Valuation of Plant & Machinery/Immovable Property
For doing annual financial reporting, it is important that all assets are valued in a proper manner. The accountant has to make a comparison between the historical cost of an assets and market value of assets in order to make proper reporting. Accordingly, the valuation of plant and machinery is very important for any enterprise. They form part of fixed assets and normally qualified registered values are employed to conduct the correct valuation of immovable property.
Plant and machinery valuation is required by every industry in order to have a clear picture regarding their turnover, securing loan options, insurance, tender etc.
Generally, the valuation of plant and machinery is required for the following purposes:
- For the purpose of Mergers & Acquisitions – both before the merger and after a merger
- Doing financial reporting as per applicable accounting standards
- Securing loans from banks and financial institutions as bankers take immovable property as collateral security, therefore, valuation of immovable property is required.
- Making an analysis of whether assets have been impaired or not
- Determining at which price assets shall be allocated at the time of business restructuring
- For sell-off of non-performing assets
- Determining distress assets
- For helping top management to make proper planning
- At the time of taking Insurance
- Initial Public Offerings
One of the problems faced by registered valuer is that data for plant and machinery are limited as compared to data for land and building. Further, there is no standard database for plant and machinery valuation as compared to land and building valuation.
There are 3 internationally accepted approaches to value assets i.e market, income, and cost approach.
In this approach, direct sale comparison is made with an existing asset of the same utility. In this approach, the underlying principle is that an informed buyer would not pay more for any assets when a similar asset is available at fewer prices. This method is useful when there is an active market available for such assets.

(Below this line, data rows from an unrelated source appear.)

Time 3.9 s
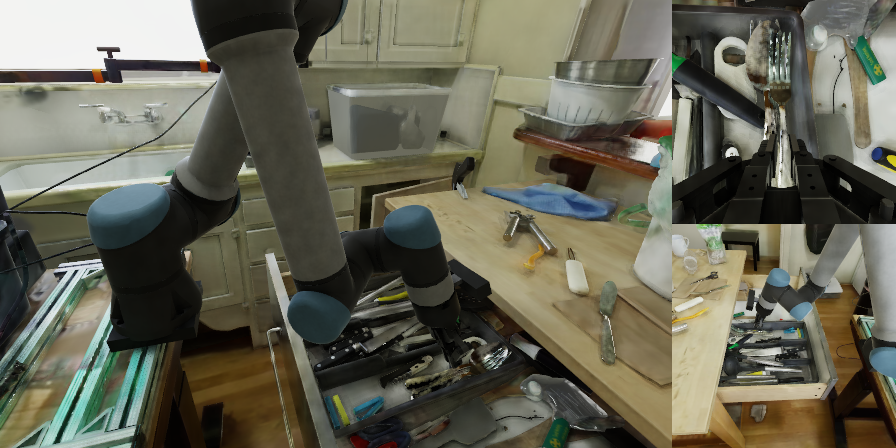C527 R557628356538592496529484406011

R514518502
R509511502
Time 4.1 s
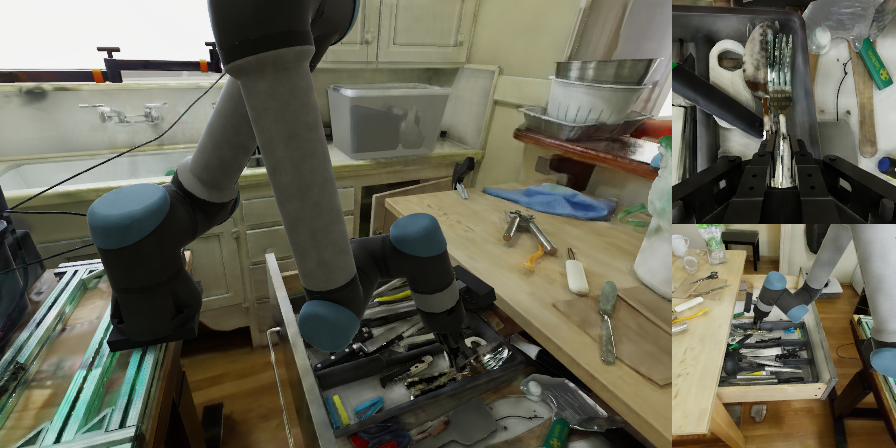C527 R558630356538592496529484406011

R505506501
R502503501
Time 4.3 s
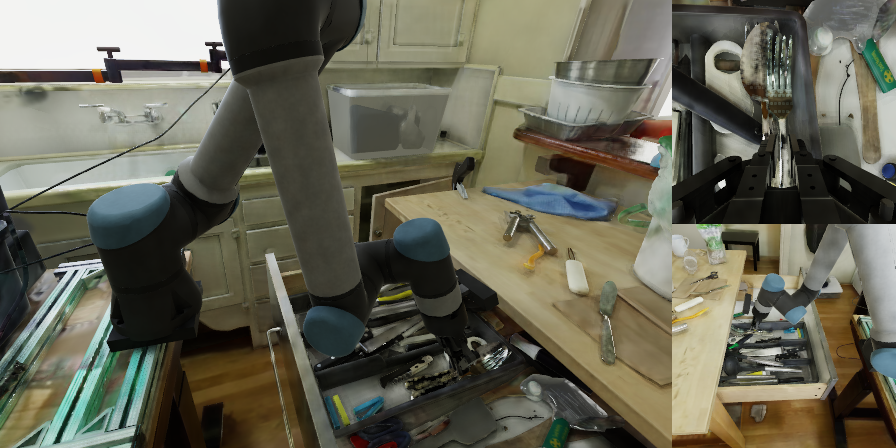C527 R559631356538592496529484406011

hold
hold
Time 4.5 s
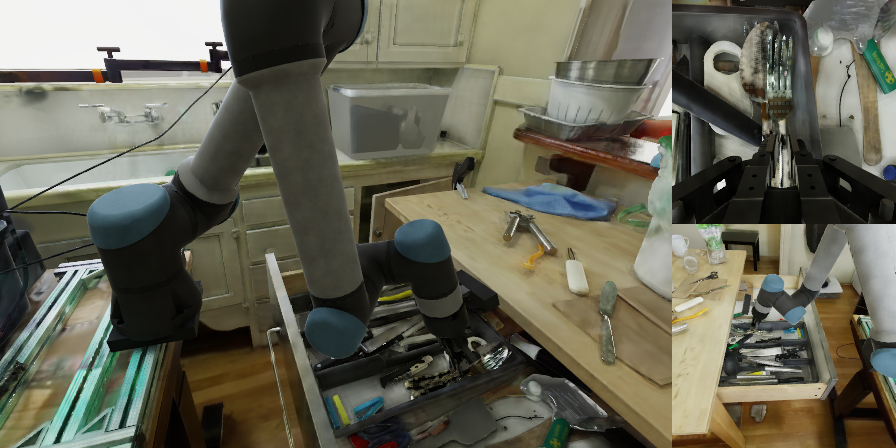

In this method, the valuer tries to identify what is the present value of future benefits which may arise from the use of such assets or similar assets with similar risk. This is because and the informed purchaser will not pay more for an asset then an amount equal to the present worth of anticipated future benefit ( income) from similar assets. However, one drawback of this method is that it is not easy to bifurcate the potential future benefits which have aroused form use of the plant, machinery, equipment or other assets and benefits which have arisen from entire business.

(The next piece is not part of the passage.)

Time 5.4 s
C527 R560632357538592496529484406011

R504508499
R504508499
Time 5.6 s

In this approach, the replacement cost of assets is determined. This approach is based on a principle that value of any asset decreases due to depreciation, wear and tear, aging etc and any informed purchaser would not pay more for an asset than the cost of substitute assets with same utility or functions. The main difficulty arises under this method when there is non-availability of similar products in the market.
Valuation of plant and machinery involves 2 major steps:
Data collection– Here physical inspection of assets are done by valuer and proper identification of assets are done in terms of an item, model, year of manufacturing, a location of assets, size, capacities, function etc.
Research or desktop process– It consists of making an analysis of comparable sales of the subject assets and if required, contacting the manufacturers of plant and machinery or other equipment.